もしもルゼルが生まれていたら2
[1/3]
[8]前話 [1]次 最後 [2]次話
自我というのはどこで自覚し、確立するんだろうね。個人差はあると思うけど、俺達兄妹はほぼ最初から異端児だったことは間違いないんだ。
ぼやけた視界、今以上に言うことを聞かない体、理解出来ない言語はまさに赤ん坊の時の記憶だろうね。何故か母親の腹の中での思い出は持ち合わせていないけどね。
一歳。既に俺は弱くて未熟な子供で、なんどか生死の隙間をさ迷っていた頃。トウカがやってきたのはその時だったね。
門の前に捨てられていた哀れな赤ん坊。首には致命傷になりうる程大きなな傷、右目は虚ろで視力はなし。それでも左目には僅かながら理性を伺えたし、俺や母や父を本当の親や兄でないと気づき、でも受け入れて眠る姿は俺に、俺と同じだって気づかせたね。
幸い、モノトリアを捨てて去った者の子孫だったトウカは名実ともに俺の妹になった。俺にはそうじゃないって分かったけど、喋れる年齢じゃなかったし。
俺は彼女を、自分より幼く小さく、そして守るべき妹であると認識して、守らなければと決意した。正直なところ、そういう決意は理性的な判断というよりもどちらかといえば本能的に守らなければと感じたからってのが正しいんだけどさ。建前ってやつ。
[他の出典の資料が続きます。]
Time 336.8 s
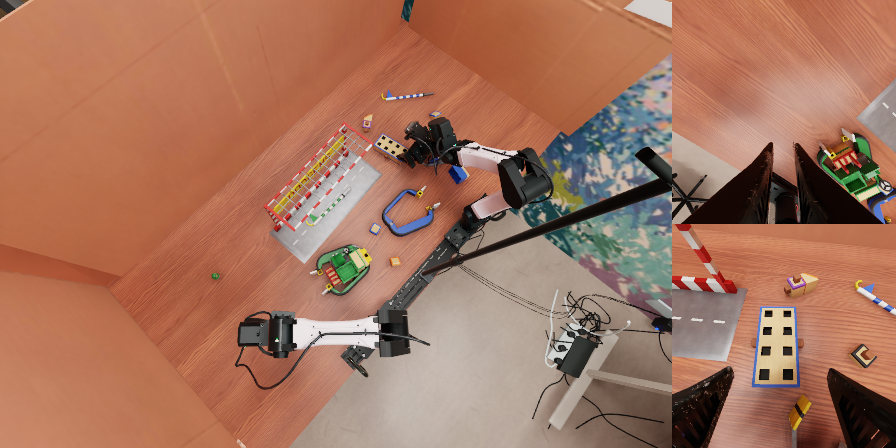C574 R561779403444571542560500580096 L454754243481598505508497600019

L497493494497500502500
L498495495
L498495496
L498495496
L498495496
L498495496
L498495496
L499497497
古くからモノトリア家に伝わる言い伝えには守護者と「真の」主という関係があるのを知ってたし……本を漁って……多分だよ、俺は一族の悲願である守護者で、最後のモノトリア。そしてトウカこそが陛下や幼い姫ではなく本当の主、つまり「真なる主」であり、この出会いは運命なんだろうってね、感じていた。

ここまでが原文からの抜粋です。